To recap, you have four layers in an AI-native workflow -

  1. At the bottom sit your systems of record. Salesforce, SAP, Zendesk, GitHub, Slack, the Zoom transcript from this morning's call. They hold the raw state of your business. Scattered and current-state-only, but they're the ground truth for what is.
  2. Above them runs the harness. It sits in the execution path and runs the reason → act → observe loop. It holds the tools, picks what goes into the model on each step, stores corrections as memory, checkpoints long runs, enforces permissions, logs every decision, and catches errors before they crash the run. This engine turns a stateless LLM into something that finishes work.
  3. As the harness runs, it builds the context graph. Every decision it routes leaves a trace: what inputs it gathered, which rule it applied, what exception it took, who approved, and why. The graph stitches those traces across entities and time. It answers "why," and over time it becomes the real source of truth.
  4. At the top sit the agents and the humans. The agents do the bulk of the net work. Humans stay in the loop for the calls the agent flags as uncertain. Every correction a human makes flows back down into memory and the graph, so the next case runs cleaner.
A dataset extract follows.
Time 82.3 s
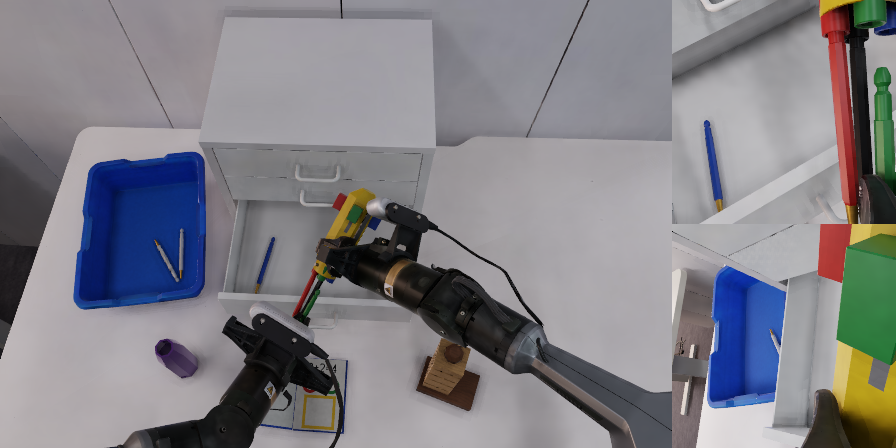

The four layers of an AI-native company

Every correction a human makes flows back down into memory and the graph, so the next case runs cleaner.
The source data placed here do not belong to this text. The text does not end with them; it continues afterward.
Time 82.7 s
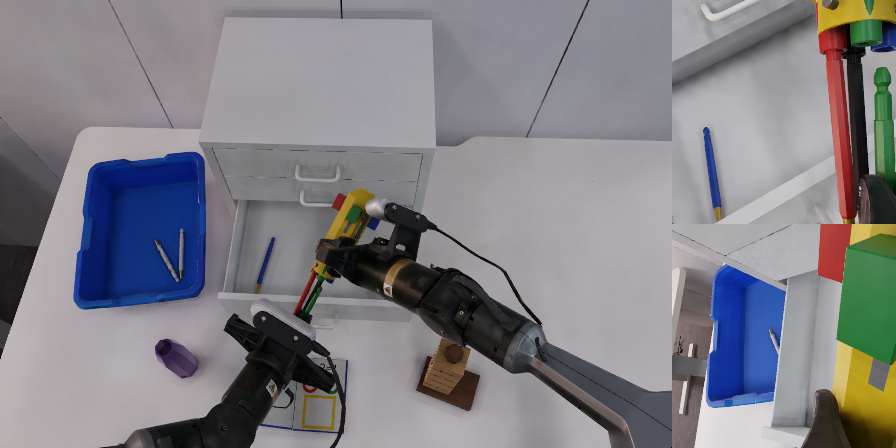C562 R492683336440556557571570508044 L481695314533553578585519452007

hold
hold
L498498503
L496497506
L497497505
This actually maps to the two core features of an AI-native workflow -

  • Universal context is your systems of record made queryable through the context graph. The agent doesn't re-derive the links between an invoice, a PO, a contract, and a Slack message on every turn. The graph already holds them.
  • Loops are the harness closing feedback on every run. A correction today becomes a rule tomorrow. A trace today becomes precedent next quarter.

Where to start

Don't try to automate everything at once. Pick one workflow/team and prove it before you expand. Try to pick a workflow/team with one or more of these three traits -

  1. High headcount, because that labor exists to handle messy logic.
  2. Exception-heavy decisions, because precedent matters a lot there.
  3. Cross-functional roles, because they exist just to carry context that no other system holds currently.

If all three line up, that's your first target. Procurement, finance, claims, deal desk, underwriting, escalation management are few examples.

Don't be afraid to tokenmaxx. If your monthly AI usage bill doesn't make you uncomfortable these days, you are doing something wrong. Plus, you can more than compensate for your AI bills today by saving in your payrolls tomorrow.

Conclusion

A clean way to hold all of this in your head:

The model is your brain, the agent / agentic harness is your limbs, and the context graph is the map of your specific world (company). A superb body with no map of your world stalls at every fork in the road that requires knowing the map, and enterprise processes are nothing but those forks.

So the question worth asking about your own company is small and uncomfortable. Where do you remember why things happened, and what actually worked? If the honest answer is "in a few people's heads," you already know where the risk is, and you already know what's worth building.

Capturing the “why” behind decisions is the next great leap in business intelligence.